I guess what I'm trying to say is that algorithms can't tell whether they're fooling themselves. Someone has to apply the 101 techniques for testing fit, etc. Humans at least have the opportunity, though, as you point out, they don't always take it.

1 more reply

crunchlibrarian7y ago

Most of machine "learning" in real world use seems to be humans fiddling with weights until they get the magic number they want.

0-_-07y ago

That sentence is not true in the presence of good regularization. And doing proper regularization is a major part of machine learning as a discipline, just like having test and training sets to see if you overfit the data. So “Machine learning algorithms will always identify a pattern, even if there is none” is only true if you don't follow the basic best practices of machine learning.

geebee7y ago· 4 in thread

“Machine learning algorithms will always identify a pattern, even if there is none”

Is this partly a problem with interpretation? Let's say I do a binary (supervised) classification with an algorithm that is also capable of assessing probabilities. If I generate a data set consisting of a randomized bag of words, and randomly assign them to 0 and 1 categories, and run it through a supervised ML classifier, then yeah, everything in the test set will get assigned to something.

But if you look at the probability estimates resulting from the ML, you'd almost certainly see something that indicates a high degree of randomness in the assignments (various techniques such as cross validation, or probabilities that indicate a high degree of uncertainty for almost all of the predictions).

I'm not sure this is a problem with the algorithm itself, because the output from many of these algorithms does indicate low predictive value.

sdenton47y ago

Check out this classic paper on deep learning with randomized labels: https://arxiv.org/abs/1611.03530

Spoiler: the neutral net thinks it's doing a really good job!

geebee7y ago

Thank you for the link. I'll read this paper. I'm hoping to reply but the thread may be stale by the time I do. Right now, my thoughts are: if it is easily fitting, what are the assignment probabilities? Are we getting 90%+, or is it fitting easily, but to much lower probabilities. Also, is there a big difference between neural nets and other algorithms like RF?

The paper certainly does appear to address the question of categorizing completely randomized input:

From the abstract

"...our experiments establish that state-of-the-art convolutional networks for image classification trained with stochastic gradient methods easily fit a ran- dom labeling of the training data. This phenomenon is qualitatively unaffected by explicit regularization, and occurs even if we replace the true images by com- pletely unstructured random noise.

1 more reply

yters7y ago

That's because ML is given a model to fit to the data, so it'll find the best fit, even if the model doesn't represent the data.

geebee7y ago

Well, right. A binary classification system must assign a 0 or 1. But cross validation or other methods may reveal that it isn't a good fit, just a fit.

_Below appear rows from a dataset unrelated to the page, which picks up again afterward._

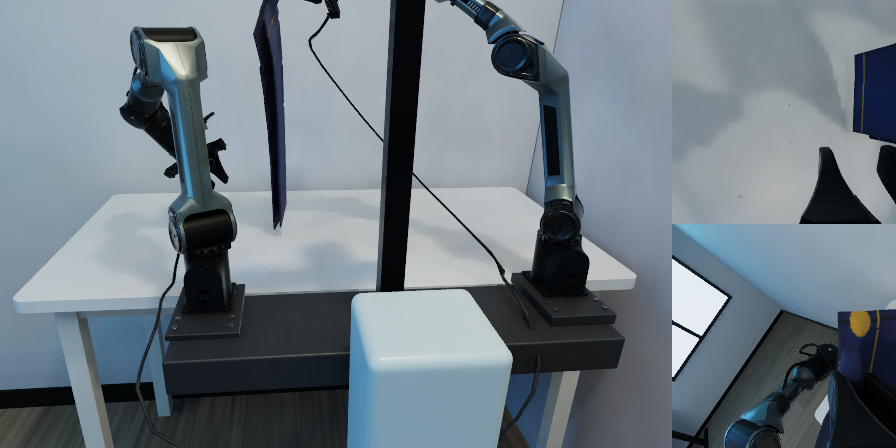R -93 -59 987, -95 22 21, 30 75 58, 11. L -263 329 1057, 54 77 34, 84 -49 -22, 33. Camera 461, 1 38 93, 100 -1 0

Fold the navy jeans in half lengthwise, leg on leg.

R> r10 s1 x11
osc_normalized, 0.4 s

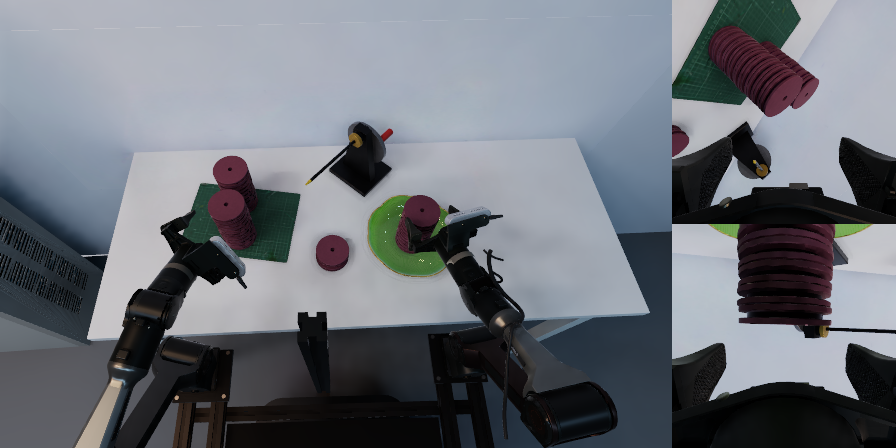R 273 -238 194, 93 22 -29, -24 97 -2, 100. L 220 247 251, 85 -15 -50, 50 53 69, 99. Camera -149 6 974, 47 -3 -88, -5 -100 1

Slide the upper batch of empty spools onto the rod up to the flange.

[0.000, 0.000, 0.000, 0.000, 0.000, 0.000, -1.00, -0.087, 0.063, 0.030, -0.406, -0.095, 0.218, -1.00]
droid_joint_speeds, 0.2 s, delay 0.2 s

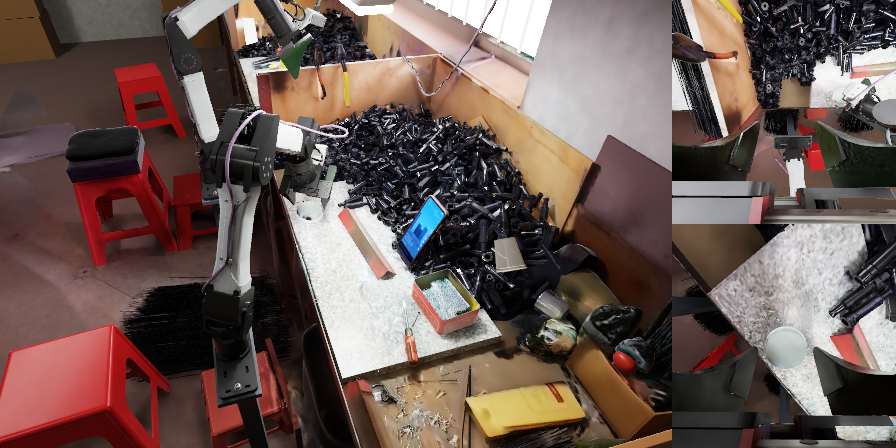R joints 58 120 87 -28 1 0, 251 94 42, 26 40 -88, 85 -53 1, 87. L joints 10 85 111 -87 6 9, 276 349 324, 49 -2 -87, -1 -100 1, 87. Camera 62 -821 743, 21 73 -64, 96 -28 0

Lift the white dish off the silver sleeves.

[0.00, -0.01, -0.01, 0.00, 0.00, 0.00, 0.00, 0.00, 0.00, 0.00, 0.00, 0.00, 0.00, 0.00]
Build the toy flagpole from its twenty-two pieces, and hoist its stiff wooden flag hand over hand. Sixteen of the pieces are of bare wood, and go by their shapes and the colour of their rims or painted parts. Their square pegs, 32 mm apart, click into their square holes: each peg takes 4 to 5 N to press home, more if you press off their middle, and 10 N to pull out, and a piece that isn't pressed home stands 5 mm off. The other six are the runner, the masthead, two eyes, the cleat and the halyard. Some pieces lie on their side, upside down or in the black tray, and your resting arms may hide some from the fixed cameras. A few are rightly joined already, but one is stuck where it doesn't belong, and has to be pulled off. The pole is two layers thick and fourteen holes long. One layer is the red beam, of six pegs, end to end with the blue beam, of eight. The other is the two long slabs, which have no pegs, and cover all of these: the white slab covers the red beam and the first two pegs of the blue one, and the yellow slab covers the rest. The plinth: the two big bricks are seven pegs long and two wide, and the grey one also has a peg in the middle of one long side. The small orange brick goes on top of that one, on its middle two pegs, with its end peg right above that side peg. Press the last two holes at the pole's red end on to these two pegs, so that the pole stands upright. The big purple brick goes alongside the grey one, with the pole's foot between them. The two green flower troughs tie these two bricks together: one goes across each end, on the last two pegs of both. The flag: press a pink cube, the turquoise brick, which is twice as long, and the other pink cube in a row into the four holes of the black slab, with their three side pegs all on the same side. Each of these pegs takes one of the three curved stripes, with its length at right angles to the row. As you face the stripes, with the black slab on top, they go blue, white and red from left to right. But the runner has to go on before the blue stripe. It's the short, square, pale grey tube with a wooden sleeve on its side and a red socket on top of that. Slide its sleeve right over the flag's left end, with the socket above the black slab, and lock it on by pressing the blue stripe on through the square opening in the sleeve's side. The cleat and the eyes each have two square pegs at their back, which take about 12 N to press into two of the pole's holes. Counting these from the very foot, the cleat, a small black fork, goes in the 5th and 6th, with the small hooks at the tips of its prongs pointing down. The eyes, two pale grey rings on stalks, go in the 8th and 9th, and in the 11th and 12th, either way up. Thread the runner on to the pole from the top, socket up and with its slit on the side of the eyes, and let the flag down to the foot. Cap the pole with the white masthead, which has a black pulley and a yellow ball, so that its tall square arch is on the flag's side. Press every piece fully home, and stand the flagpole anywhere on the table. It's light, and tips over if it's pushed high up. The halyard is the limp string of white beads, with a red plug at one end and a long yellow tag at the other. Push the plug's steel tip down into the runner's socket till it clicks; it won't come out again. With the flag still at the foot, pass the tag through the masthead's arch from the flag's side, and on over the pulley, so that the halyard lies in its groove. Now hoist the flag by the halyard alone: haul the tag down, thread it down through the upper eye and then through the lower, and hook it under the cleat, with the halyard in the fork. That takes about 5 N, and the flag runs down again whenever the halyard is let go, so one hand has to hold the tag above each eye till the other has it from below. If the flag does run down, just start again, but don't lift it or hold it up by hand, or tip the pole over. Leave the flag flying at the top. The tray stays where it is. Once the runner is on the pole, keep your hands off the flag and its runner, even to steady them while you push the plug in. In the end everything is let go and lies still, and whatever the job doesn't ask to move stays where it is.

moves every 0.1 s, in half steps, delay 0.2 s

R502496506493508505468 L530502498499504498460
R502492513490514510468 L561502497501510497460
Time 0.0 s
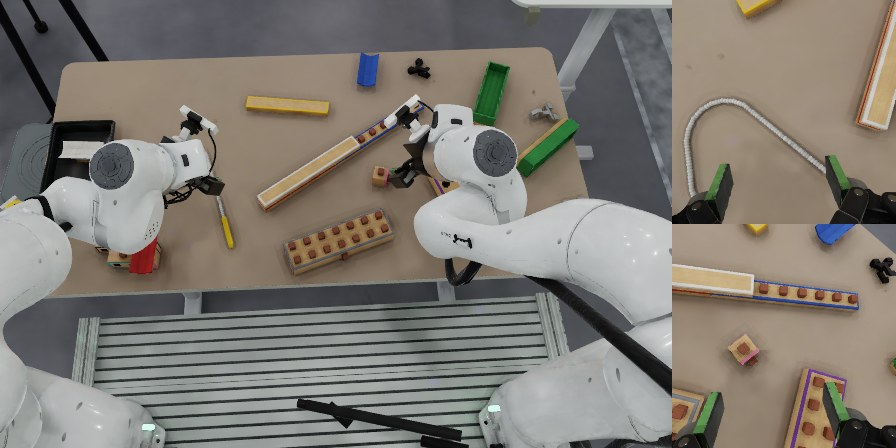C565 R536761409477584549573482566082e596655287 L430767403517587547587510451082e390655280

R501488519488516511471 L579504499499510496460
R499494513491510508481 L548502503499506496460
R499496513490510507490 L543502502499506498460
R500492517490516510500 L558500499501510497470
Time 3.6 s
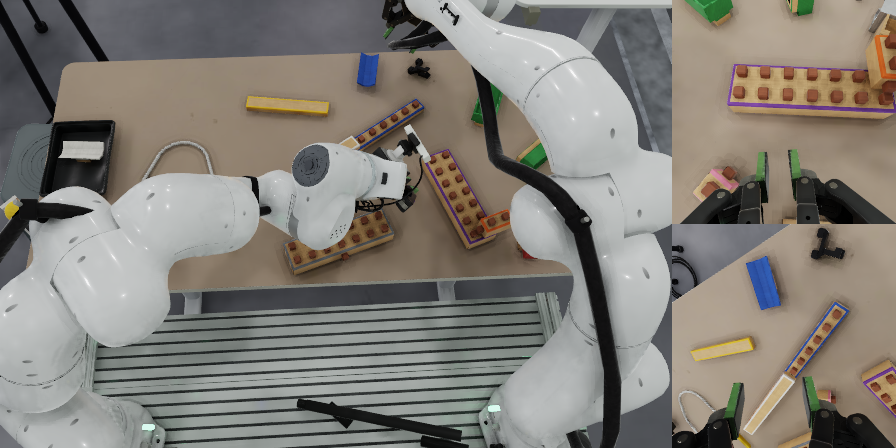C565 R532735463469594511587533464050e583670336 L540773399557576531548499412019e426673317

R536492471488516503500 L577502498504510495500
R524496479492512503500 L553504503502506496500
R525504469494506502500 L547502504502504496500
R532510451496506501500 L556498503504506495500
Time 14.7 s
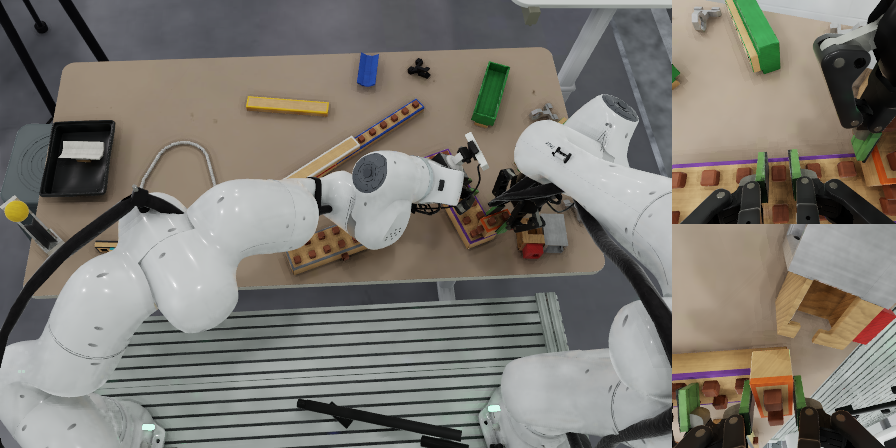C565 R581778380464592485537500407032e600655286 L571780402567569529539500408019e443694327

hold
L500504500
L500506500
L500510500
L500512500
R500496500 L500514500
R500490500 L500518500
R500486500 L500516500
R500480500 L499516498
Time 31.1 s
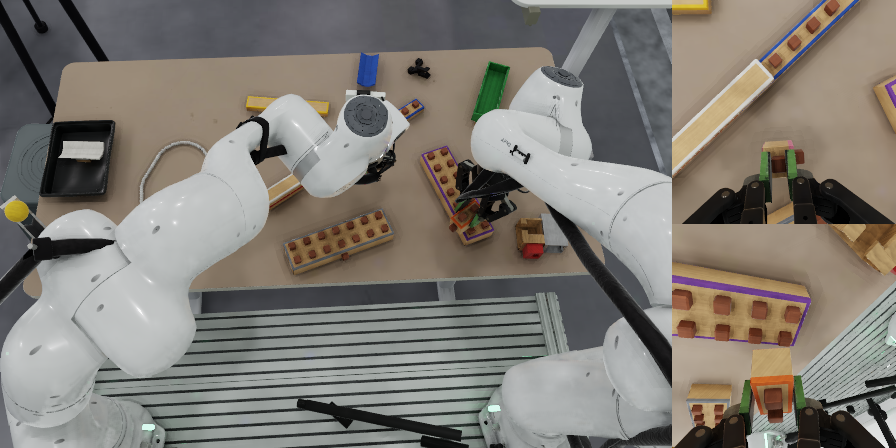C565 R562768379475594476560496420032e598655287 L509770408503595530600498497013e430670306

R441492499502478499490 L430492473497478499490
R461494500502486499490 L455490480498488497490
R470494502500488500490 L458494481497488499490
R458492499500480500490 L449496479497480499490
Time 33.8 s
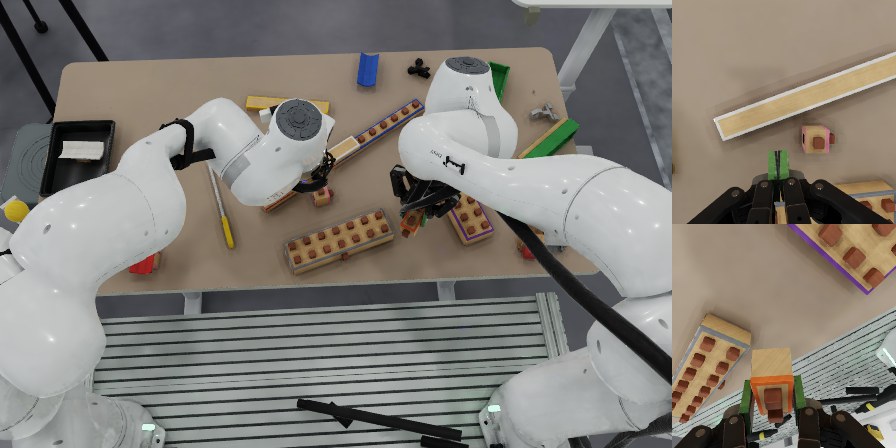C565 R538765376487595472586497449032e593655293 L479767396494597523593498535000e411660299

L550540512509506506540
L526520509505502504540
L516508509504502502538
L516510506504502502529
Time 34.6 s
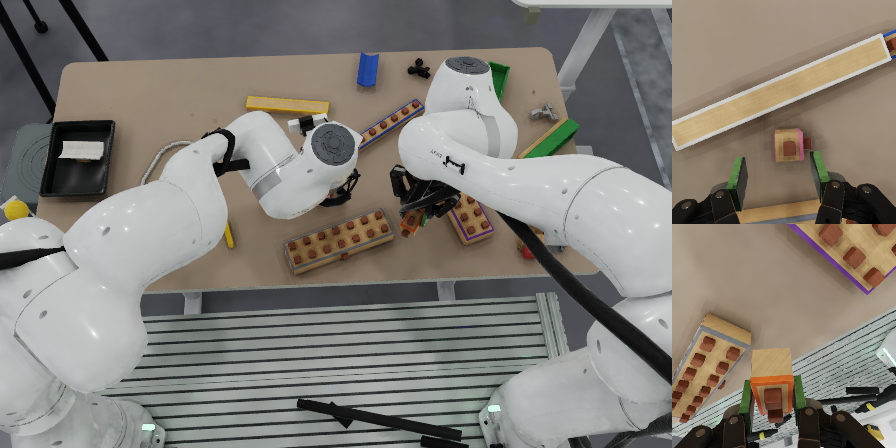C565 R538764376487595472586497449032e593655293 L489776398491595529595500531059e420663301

As mlthoughts pointed out in a different comment, any kind of regression technique faces issues about goodness of fit. The thing is, there are techniques to show you that the fit isn't very good. A simple linear regression will fit randomized noise, but there are outputs that can show you that the fit isn't good and the regression may not be reliable.

The question I have here is whether ML techniques are failing in a different way, that it is fitting to randomized noise while appearing by various tests to be a very strong fit. If they're failing the same way that regression would (i.e.., someone applies it and fails to do basic tests for goodness of fit), that's a problem I suppose, but is it really a unique failing of ML or neural nets? It sounds like more like a standard misapplication of predictive modeling...

screye7y ago

A good ML system has to be architect-ed to exploit known structure of the task that is being attempted.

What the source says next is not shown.